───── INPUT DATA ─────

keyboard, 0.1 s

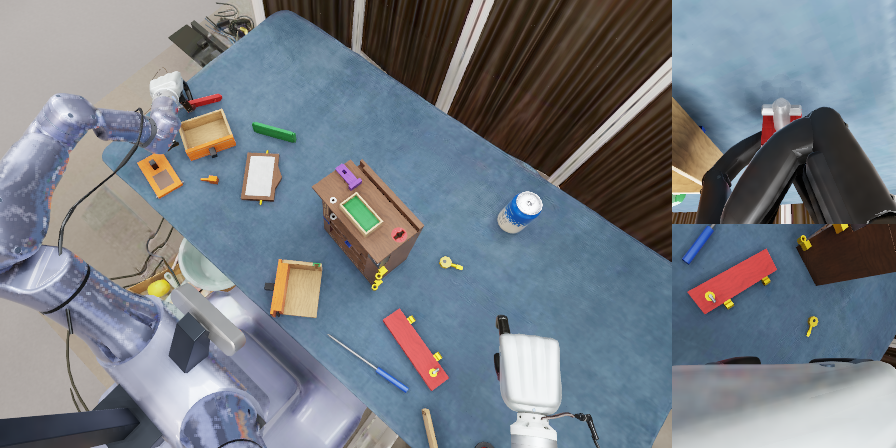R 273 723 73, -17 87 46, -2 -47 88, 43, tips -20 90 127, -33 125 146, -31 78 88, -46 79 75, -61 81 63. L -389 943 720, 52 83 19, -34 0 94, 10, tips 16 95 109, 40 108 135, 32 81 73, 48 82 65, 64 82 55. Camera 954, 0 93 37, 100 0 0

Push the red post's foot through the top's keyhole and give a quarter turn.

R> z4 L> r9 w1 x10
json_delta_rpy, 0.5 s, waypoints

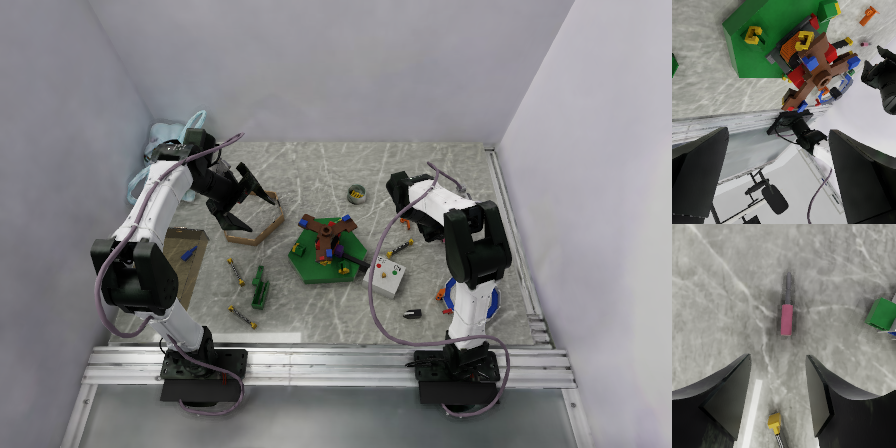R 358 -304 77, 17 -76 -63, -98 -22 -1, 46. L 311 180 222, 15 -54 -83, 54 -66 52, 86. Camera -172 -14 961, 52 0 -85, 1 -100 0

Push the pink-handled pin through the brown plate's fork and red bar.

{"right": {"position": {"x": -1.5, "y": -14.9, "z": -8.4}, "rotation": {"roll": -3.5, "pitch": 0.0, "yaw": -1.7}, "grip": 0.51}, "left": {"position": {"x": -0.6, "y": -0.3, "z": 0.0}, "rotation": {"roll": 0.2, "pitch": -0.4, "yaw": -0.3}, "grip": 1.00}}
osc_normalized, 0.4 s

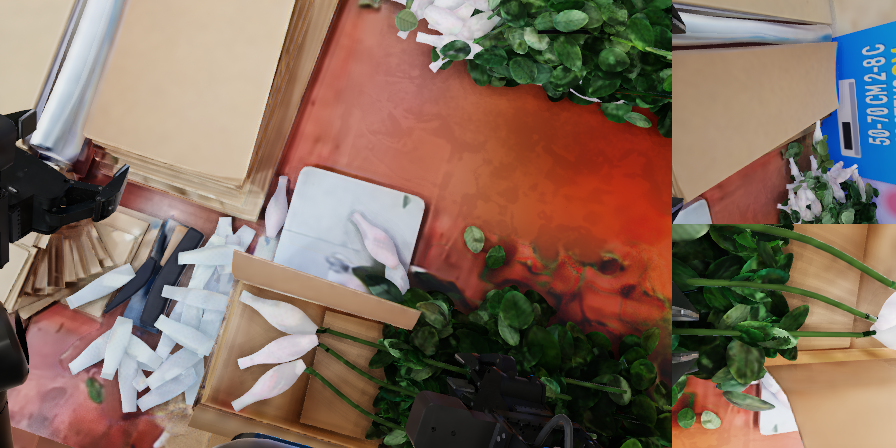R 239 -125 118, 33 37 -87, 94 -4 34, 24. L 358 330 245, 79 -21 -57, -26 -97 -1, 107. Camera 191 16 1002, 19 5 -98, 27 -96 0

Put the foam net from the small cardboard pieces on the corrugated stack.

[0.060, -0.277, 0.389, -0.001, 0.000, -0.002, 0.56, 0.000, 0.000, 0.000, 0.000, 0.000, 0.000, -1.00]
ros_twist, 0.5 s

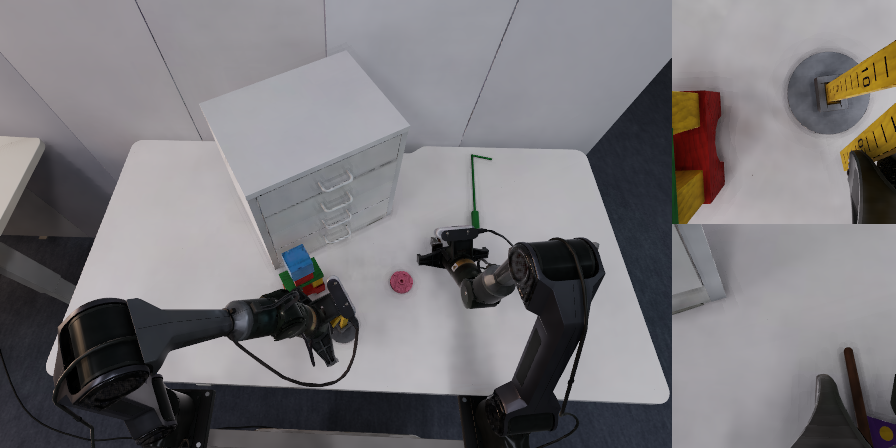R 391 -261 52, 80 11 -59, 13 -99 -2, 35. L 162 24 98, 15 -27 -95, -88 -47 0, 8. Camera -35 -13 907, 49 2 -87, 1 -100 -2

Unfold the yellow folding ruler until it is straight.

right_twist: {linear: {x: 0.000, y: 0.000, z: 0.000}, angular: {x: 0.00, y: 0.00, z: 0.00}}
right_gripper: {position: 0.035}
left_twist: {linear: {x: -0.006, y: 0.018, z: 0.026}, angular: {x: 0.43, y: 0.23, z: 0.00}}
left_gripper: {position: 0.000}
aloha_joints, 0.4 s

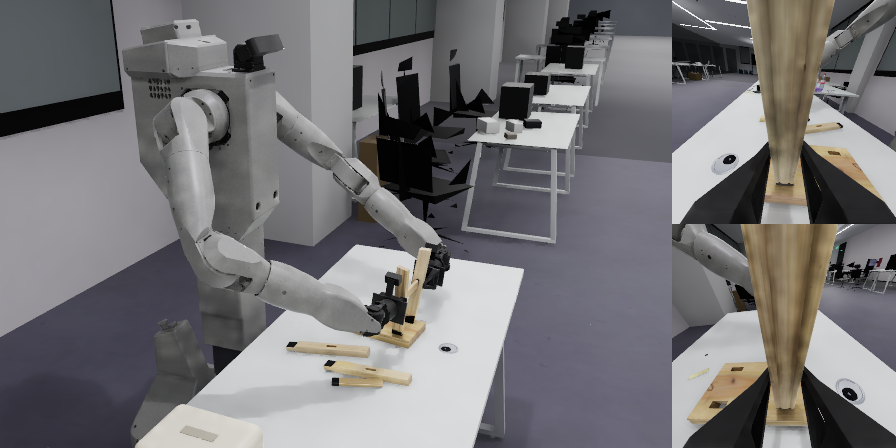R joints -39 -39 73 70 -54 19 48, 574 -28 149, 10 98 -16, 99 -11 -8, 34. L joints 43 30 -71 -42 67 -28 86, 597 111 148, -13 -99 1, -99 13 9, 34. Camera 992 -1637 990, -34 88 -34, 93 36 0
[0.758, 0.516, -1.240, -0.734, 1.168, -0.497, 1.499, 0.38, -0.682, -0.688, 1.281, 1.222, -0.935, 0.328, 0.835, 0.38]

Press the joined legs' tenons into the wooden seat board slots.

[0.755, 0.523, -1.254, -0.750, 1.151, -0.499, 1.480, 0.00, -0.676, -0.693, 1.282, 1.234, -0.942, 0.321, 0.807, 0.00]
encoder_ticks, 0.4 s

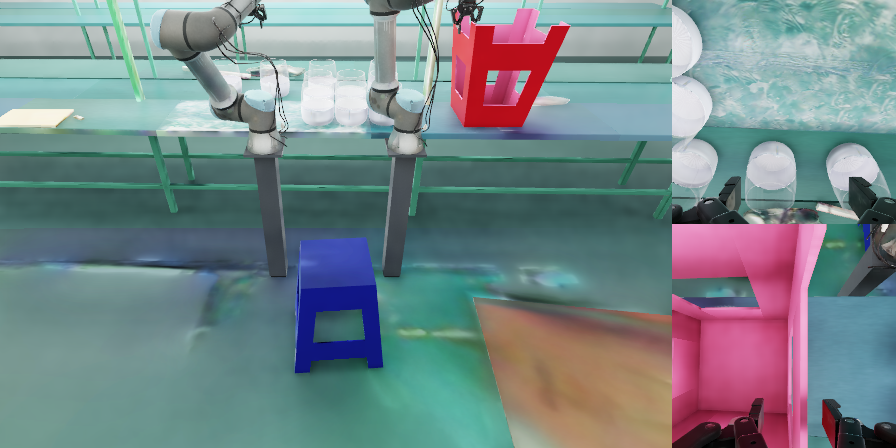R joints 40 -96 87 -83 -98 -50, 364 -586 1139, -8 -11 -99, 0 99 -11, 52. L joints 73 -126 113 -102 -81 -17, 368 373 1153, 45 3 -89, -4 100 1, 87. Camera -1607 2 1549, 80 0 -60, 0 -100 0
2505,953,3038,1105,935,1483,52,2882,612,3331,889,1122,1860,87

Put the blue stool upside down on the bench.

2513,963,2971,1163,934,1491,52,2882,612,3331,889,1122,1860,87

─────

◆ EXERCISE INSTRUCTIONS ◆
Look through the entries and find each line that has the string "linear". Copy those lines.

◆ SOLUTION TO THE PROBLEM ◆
right_twist: {linear: {x: 0.000, y: 0.000, z: 0.000}, angular: {x: 0.00, y: 0.00, z: 0.00}}
left_twist: {linear: {x: -0.006, y: 0.018, z: 0.026}, angular: {x: 0.43, y: 0.23, z: 0.00}}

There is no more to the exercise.